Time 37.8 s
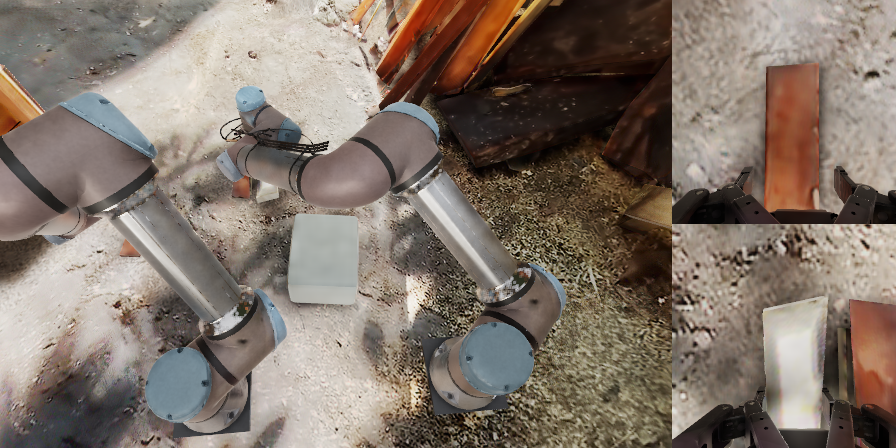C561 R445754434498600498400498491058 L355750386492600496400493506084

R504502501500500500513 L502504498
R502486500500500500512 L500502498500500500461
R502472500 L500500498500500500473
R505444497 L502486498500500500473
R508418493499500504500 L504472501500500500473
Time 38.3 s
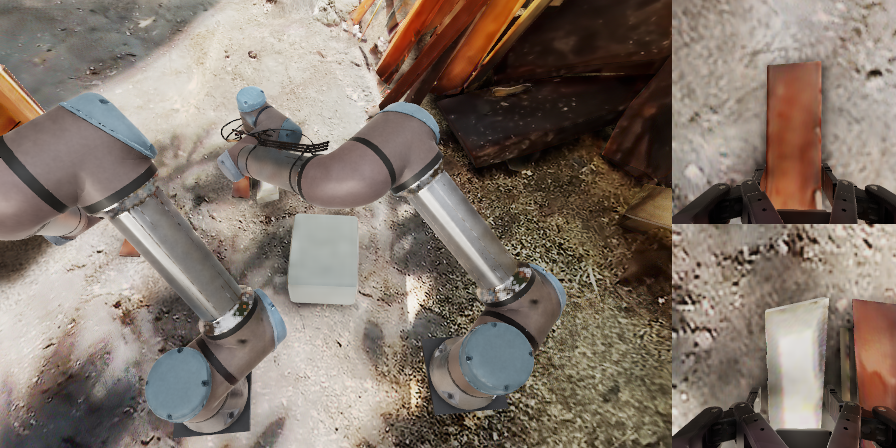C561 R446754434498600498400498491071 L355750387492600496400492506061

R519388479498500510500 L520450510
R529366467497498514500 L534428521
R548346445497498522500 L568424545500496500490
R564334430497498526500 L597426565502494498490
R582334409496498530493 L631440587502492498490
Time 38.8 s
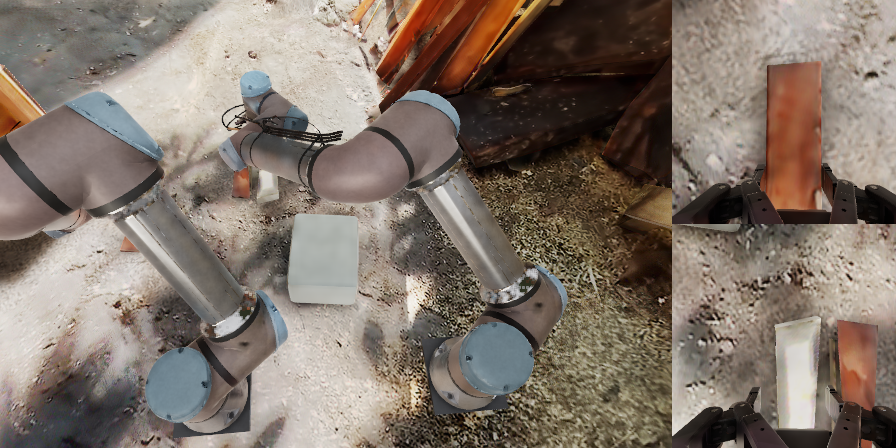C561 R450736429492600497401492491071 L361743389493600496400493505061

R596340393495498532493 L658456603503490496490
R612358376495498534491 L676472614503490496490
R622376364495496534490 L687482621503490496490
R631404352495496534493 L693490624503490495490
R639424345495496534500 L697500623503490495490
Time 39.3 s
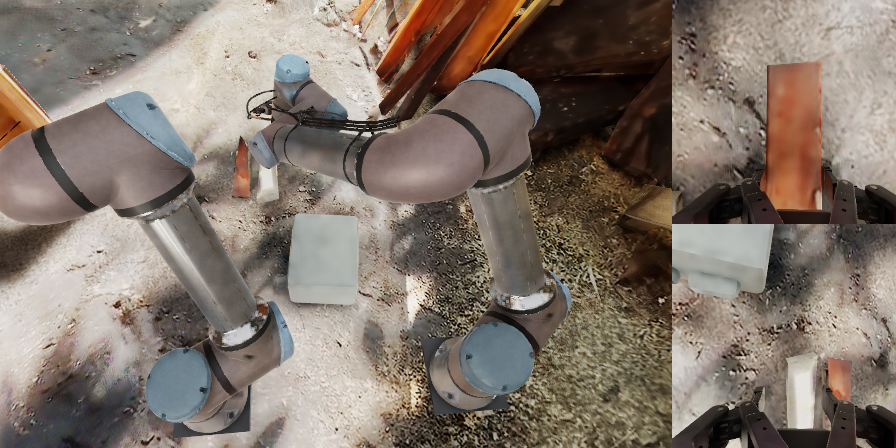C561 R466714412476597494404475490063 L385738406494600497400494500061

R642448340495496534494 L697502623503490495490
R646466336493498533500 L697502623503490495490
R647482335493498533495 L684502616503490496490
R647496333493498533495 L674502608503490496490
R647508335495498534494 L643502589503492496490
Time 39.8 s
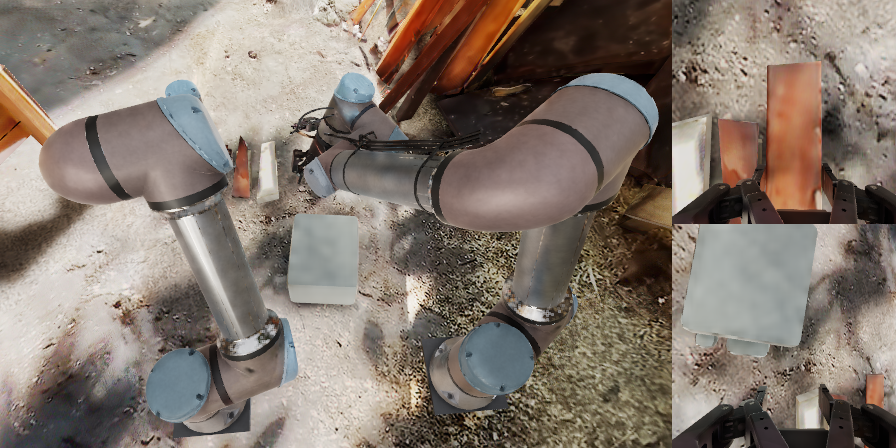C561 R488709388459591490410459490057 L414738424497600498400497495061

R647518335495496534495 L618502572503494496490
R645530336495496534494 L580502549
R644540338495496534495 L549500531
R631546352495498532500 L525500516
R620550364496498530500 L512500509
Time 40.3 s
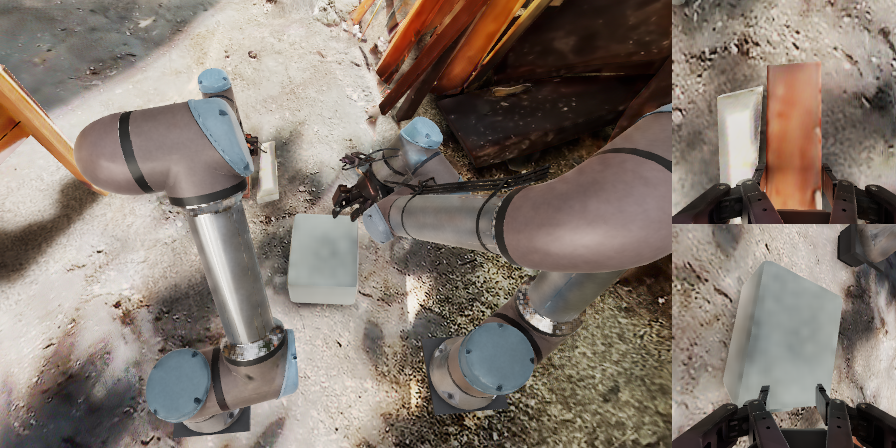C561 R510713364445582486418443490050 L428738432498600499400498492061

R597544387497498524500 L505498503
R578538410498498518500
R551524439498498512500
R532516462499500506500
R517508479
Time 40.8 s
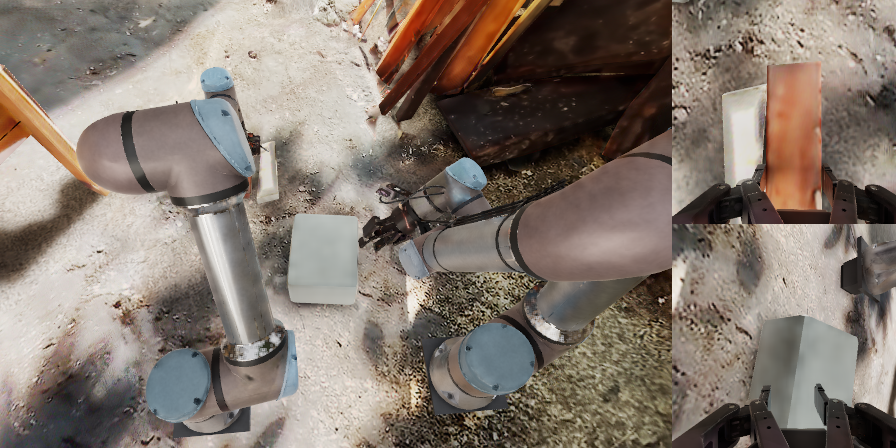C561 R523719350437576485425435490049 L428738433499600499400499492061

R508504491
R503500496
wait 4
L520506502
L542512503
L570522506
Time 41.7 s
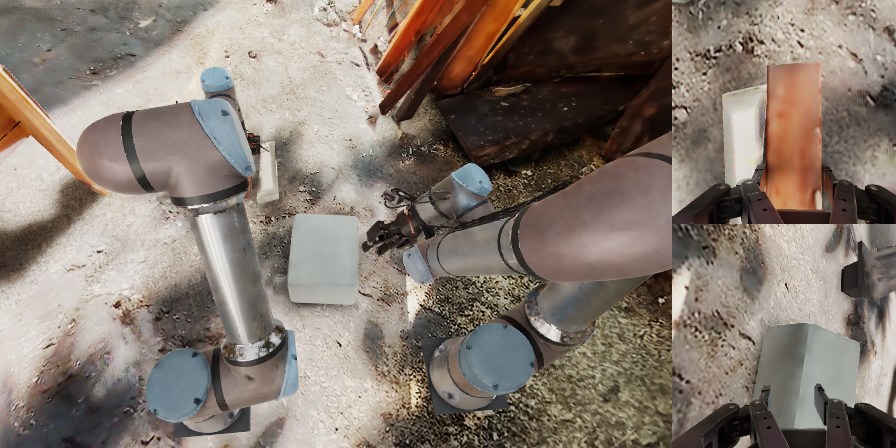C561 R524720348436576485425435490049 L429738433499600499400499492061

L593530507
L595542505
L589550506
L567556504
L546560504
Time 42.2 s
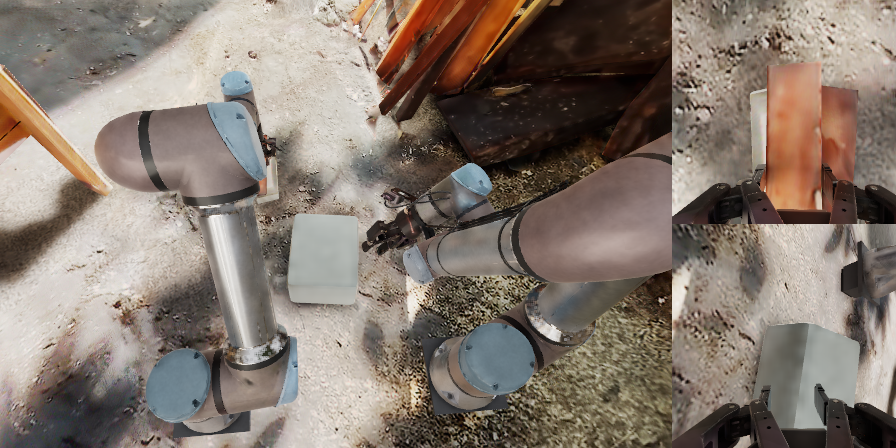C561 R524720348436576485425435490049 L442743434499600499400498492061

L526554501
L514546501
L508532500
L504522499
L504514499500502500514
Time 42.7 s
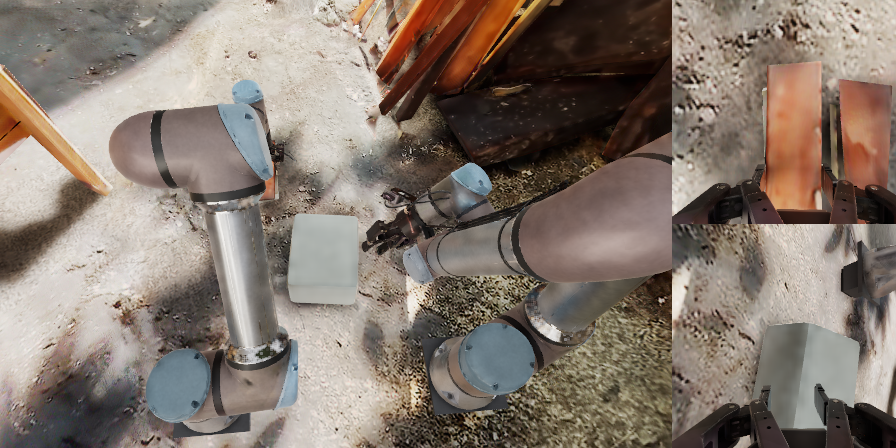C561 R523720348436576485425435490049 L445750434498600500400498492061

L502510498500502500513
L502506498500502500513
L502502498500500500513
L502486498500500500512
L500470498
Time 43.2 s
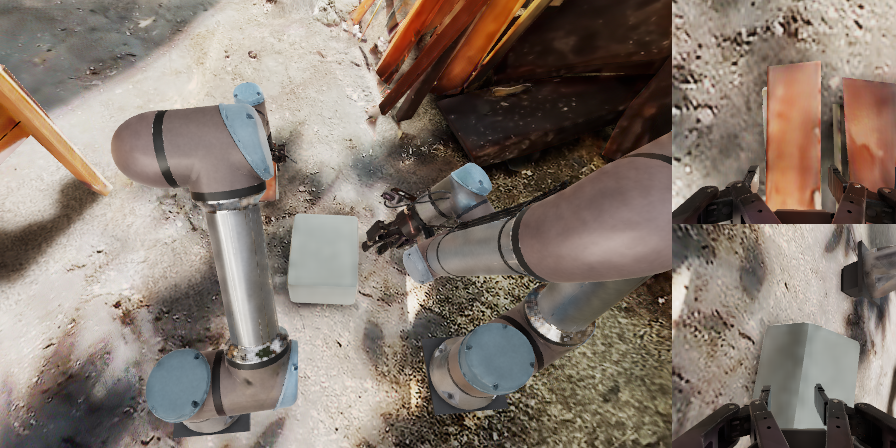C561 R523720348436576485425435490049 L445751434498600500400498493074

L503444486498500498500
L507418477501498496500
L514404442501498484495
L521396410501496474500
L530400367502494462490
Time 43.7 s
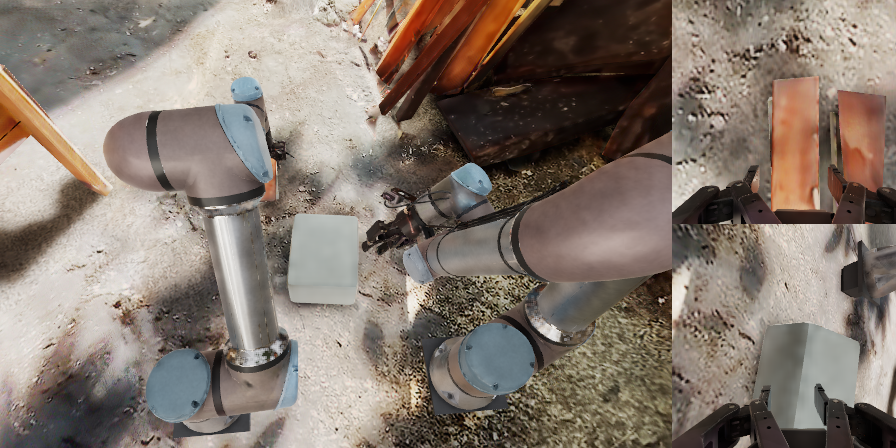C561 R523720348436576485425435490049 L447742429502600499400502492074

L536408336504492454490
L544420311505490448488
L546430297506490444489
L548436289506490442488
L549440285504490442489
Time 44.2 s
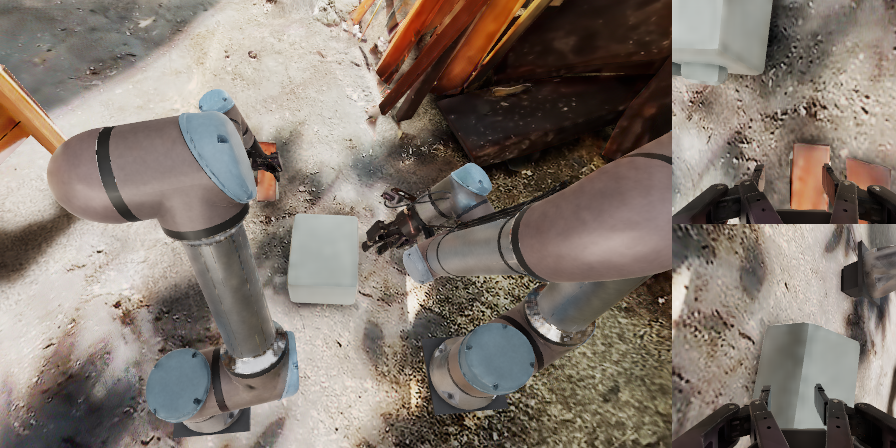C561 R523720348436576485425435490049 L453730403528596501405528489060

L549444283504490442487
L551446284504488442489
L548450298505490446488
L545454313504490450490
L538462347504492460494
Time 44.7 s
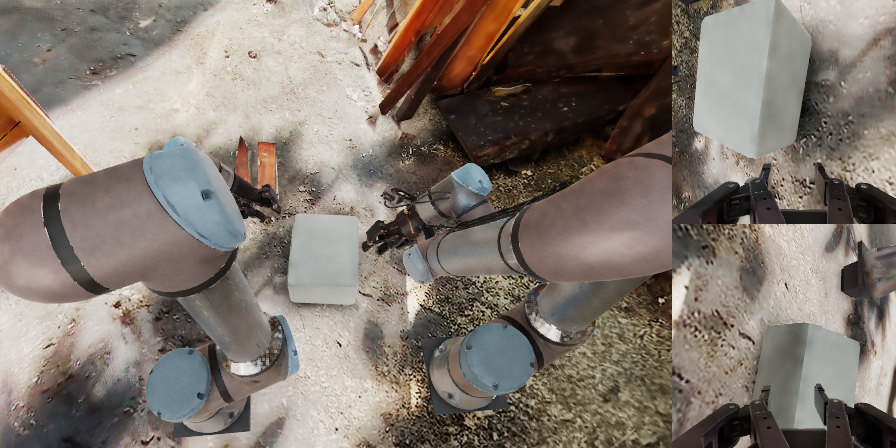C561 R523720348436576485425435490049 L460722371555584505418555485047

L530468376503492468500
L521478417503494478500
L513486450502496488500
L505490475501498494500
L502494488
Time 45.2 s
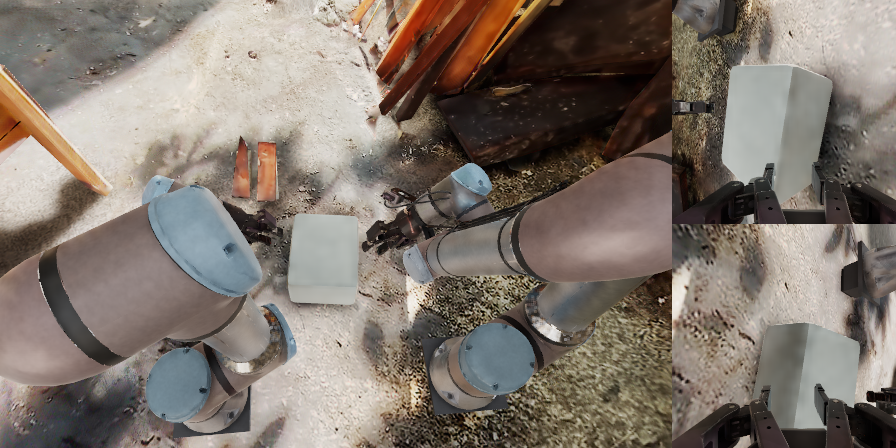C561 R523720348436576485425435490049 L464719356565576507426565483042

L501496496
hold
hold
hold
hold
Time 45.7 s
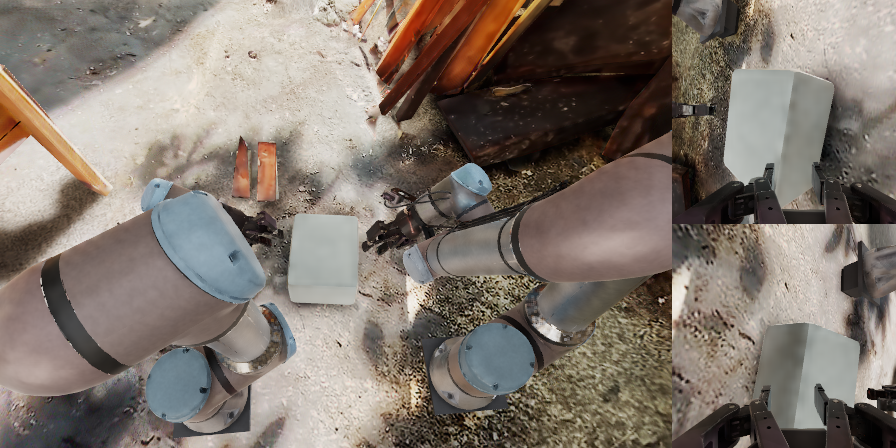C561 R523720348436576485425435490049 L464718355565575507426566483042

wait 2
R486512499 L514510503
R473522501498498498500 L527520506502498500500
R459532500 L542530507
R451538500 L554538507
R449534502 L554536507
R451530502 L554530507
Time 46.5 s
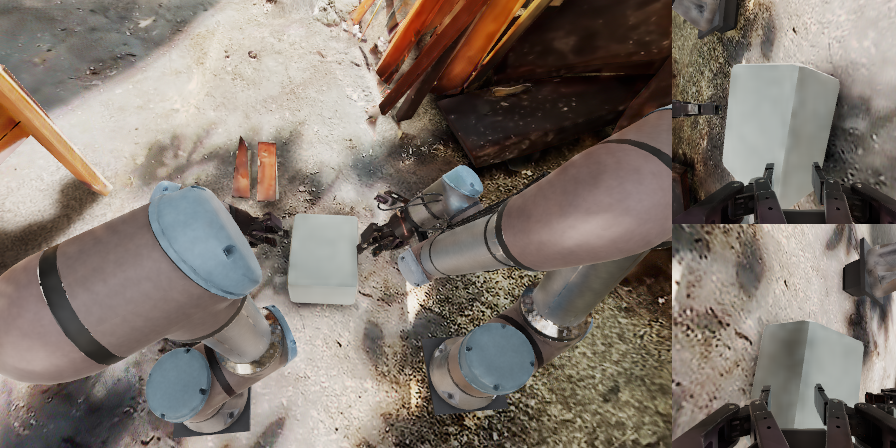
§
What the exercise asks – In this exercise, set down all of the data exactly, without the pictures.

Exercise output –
Time 37.8 s
C561 R445754434498600498400498491058 L355750386492600496400493506084

R504502501500500500513 L502504498
R502486500500500500512 L500502498500500500461
R502472500 L500500498500500500473
R505444497 L502486498500500500473
R508418493499500504500 L504472501500500500473
Time 38.3 s
C561 R446754434498600498400498491071 L355750387492600496400492506061

R519388479498500510500 L520450510
R529366467497498514500 L534428521
R548346445497498522500 L568424545500496500490
R564334430497498526500 L597426565502494498490
R582334409496498530493 L631440587502492498490
Time 38.8 s
C561 R450736429492600497401492491071 L361743389493600496400493505061

R596340393495498532493 L658456603503490496490
R612358376495498534491 L676472614503490496490
R622376364495496534490 L687482621503490496490
R631404352495496534493 L693490624503490495490
R639424345495496534500 L697500623503490495490
Time 39.3 s
C561 R466714412476597494404475490063 L385738406494600497400494500061

R642448340495496534494 L697502623503490495490
R646466336493498533500 L697502623503490495490
R647482335493498533495 L684502616503490496490
R647496333493498533495 L674502608503490496490
R647508335495498534494 L643502589503492496490
Time 39.8 s
C561 R488709388459591490410459490057 L414738424497600498400497495061

R647518335495496534495 L618502572503494496490
R645530336495496534494 L580502549
R644540338495496534495 L549500531
R631546352495498532500 L525500516
R620550364496498530500 L512500509
Time 40.3 s
C561 R510713364445582486418443490050 L428738432498600499400498492061

R597544387497498524500 L505498503
R578538410498498518500
R551524439498498512500
R532516462499500506500
R517508479
Time 40.8 s
C561 R523719350437576485425435490049 L428738433499600499400499492061

R508504491
R503500496
wait 4
L520506502
L542512503
L570522506
Time 41.7 s
C561 R524720348436576485425435490049 L429738433499600499400499492061

L593530507
L595542505
L589550506
L567556504
L546560504
Time 42.2 s
C561 R524720348436576485425435490049 L442743434499600499400498492061

L526554501
L514546501
L508532500
L504522499
L504514499500502500514
Time 42.7 s
C561 R523720348436576485425435490049 L445750434498600500400498492061

L502510498500502500513
L502506498500502500513
L502502498500500500513
L502486498500500500512
L500470498
Time 43.2 s
C561 R523720348436576485425435490049 L445751434498600500400498493074

L503444486498500498500
L507418477501498496500
L514404442501498484495
L521396410501496474500
L530400367502494462490
Time 43.7 s
C561 R523720348436576485425435490049 L447742429502600499400502492074

L536408336504492454490
L544420311505490448488
L546430297506490444489
L548436289506490442488
L549440285504490442489
Time 44.2 s
C561 R523720348436576485425435490049 L453730403528596501405528489060

L549444283504490442487
L551446284504488442489
L548450298505490446488
L545454313504490450490
L538462347504492460494
Time 44.7 s
C561 R523720348436576485425435490049 L460722371555584505418555485047

L530468376503492468500
L521478417503494478500
L513486450502496488500
L505490475501498494500
L502494488
Time 45.2 s
C561 R523720348436576485425435490049 L464719356565576507426565483042

L501496496
hold
hold
hold
hold
Time 45.7 s
C561 R523720348436576485425435490049 L464718355565575507426566483042

wait 2
R486512499 L514510503
R473522501498498498500 L527520506502498500500
R459532500 L542530507
R451538500 L554538507
R449534502 L554536507
R451530502 L554530507
Time 46.5 s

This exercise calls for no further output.